1. Introduction A modern digital system is a combination of one or more processors, configured intellectual property blocks (IPB) and user logic. In the past implementing a system on a chip (SoC) could only be targeted at an ASIC design. Developments in FPGA logic density and speed have made a system on a programmable chip (SoPC) implementation possible. The advantages of SoC are simplified PCB design, improved performance and reliability. Further advantages of SoPC are flexibility and shortened development time. A RISC core can be configured to be 16/32 bits, have data or instruction pipelining, hardware multipliers and custom instructions with hardware acceleration. All the peripherals that the application demands can be customised and included on chip. In an ASIC development this application specific partitioning would usually be considered a risk of the product only being suitable for a small market. With a
SoPC, hardware is effortlessly scaled and the application partitioned to efficiently meet requirements. The availability of proprietary [1] and open source [2] configurable embedded computing platforms provides the system architect with greater options on the structure and customisation available. Altera offer the SoPC Builder integrated into their Quartus-II FPGA development environment. This allows a number of system blocks to be built around one or more Nios processors. The Nios instruction set can be extended with custom execution units [3]. An open-source offering is the OpenRISC reference platform (ORP) [4]. The ORP provides a comprehensive collection of peripherals that can be customised. The open source nature of the ORP simulator allows it to be modified to emulate any changes to the soft core. Custom computing hardware can benefit a general computing application [5]. A computing application can also benefit from hardware acceleration of the RTOS that it is running [6]. Our study requires an RTOS that allows partitioning of functionality between hardware and software. Micrium’s MicroC/OS-II is a small, simple pre-emptive RTOS suitable for embedded applications [7]. It has been widely used and ported to a number of microprocessors. While the RTOS is not open source the simplicity and well-documented structure make it easy to adapt functionality to use software or custom computing hardware. MicroC/OS-II can be scaled to the needs of the application thus minimising the memory footprint and processing overhead. Research has been done to provide RTOS functionality in hardware and significant improvements in speed have been reported at the expense of only a minimal amount of additional hardware. For example semaphores and the associated deadlock detection for sharing resource among several concurrent processes has been implemented in hardware [8]. Logic circuits to perform scheduling of tasks and interrupt handling have been developed. This concept has been commercialised [9] using the Xilinx Microblaze [10] as the SoPC platform. We propose the novel use of custom instructions to access frequently used global data structures as an acceleration technique suitable for SoPC platforms. The
previous works in RTOS acceleration have not considered the use of custom instructions. Accelerators have been connected to the system on the main bus. This approach requires the structural overhead of a bus interface to the acceleration hardware and the overhead of multiple clock cycles to perform an access transaction over the bus. If the bus is shared then RTOS acceleration hardware could impact on the performance of other connected peripherals. We have proposed using custom instructions to accelerate the RTOS functionality. Use of a custom instruction alleviates the issues of bus connectivity. However it localises acceleration to a single processor. Therefore we only consider this lightweight technique in single processor systems. We apply this RTOS acceleration framework to several SoPC platforms. We then investigate the impact on RTOS overhead and interrupt response time. The FPGA resource usage, memory usage and energy consumption are reported and the overheads weighed up against the benefits. Finally we discuss how easy the framework was to use and port to different platforms.

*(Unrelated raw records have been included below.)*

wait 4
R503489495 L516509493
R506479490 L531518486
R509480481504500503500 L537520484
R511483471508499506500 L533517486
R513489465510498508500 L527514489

2. Acceleration of RTOS Lightweight RTOS software is used in a wide range of applications. Accelerating the RTOS will provide benefit to all these applications. This work focuses on an application specific paradigm where hardware and software are customised and scaled to a given application. We assume there is some unused FPGA resource available. This unused resource is considered to be a waste as it is dissipating power through static leakage. The issue is how best to utilise this wasted resource to improve the RTOS performance and potentially save energy consumption that would be attributed to extra instruction reads from memory. As FPGA devices are register-rich we consider placing key RTOS global data structures into hardware and access them through custom instructions. A custom instruction traditionally has no concept of state as the state of a processor is encapsulated in its register set. In this paper we explore the use of a custom instruction to access an RTOS accelerator with local storage. When selecting a data structure to localise it must be a set of global variables that are central to the application and therefore never need to be swapped out to memory. The accessing functions should benefit from the localisation.

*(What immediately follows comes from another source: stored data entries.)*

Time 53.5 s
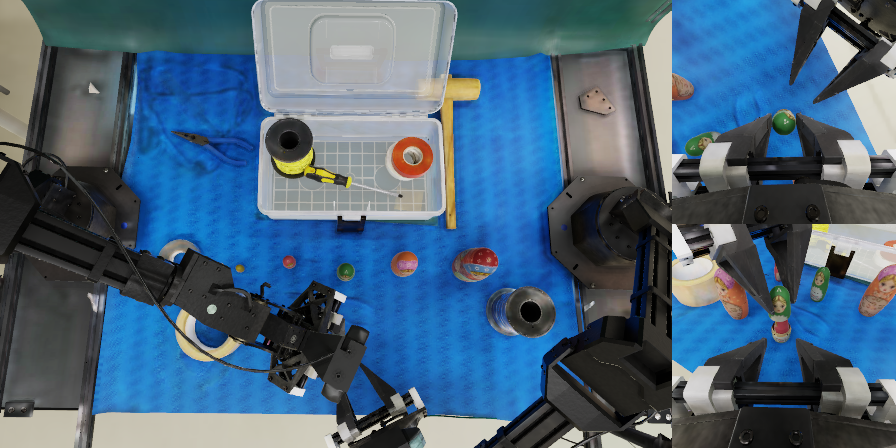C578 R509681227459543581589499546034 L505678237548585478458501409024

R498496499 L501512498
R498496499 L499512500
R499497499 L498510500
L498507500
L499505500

3. Custom Acceleration Framework First the RTOS is profiled to identify functionality that could benefit from custom acceleration. For real-time applications it is important to consider interrupt response time. The processing overhead of the operating system is considered. For the identified functionality the access patterns for any data structures concerned are
investigated for potential localising of state within the custom instruction. The custom instruction is created as a standalone piece of synchronous logic with a standard processor interface (clock, reset, start, 2 data operands and one result). It is written in RTL and tested with an independent RTL test environment. The instruction is then integrated into the soft-core CPU data path. To use the custom instruction in software requires changes to the SDK. In particular the Binutils definitions files are updated to include the opcode and instruction format. It is necessary to modify the cycle accurate simulator to emulate the custom instruction. To enable the use of the custom instruction in the application software we create a platform independent abstraction layer. We use macros to encapsulate inline assembly code for the custom instruction [3]. This method removes the need to add custom instruction support to the C compiler. The encapsulation is the only part of the framework that is platform dependent. The target software is modified to use the encapsulation macro in place of the original code. For exploration purposes the original code can be switched back in through compile options. Further testing and profiling of the system is then performed in software.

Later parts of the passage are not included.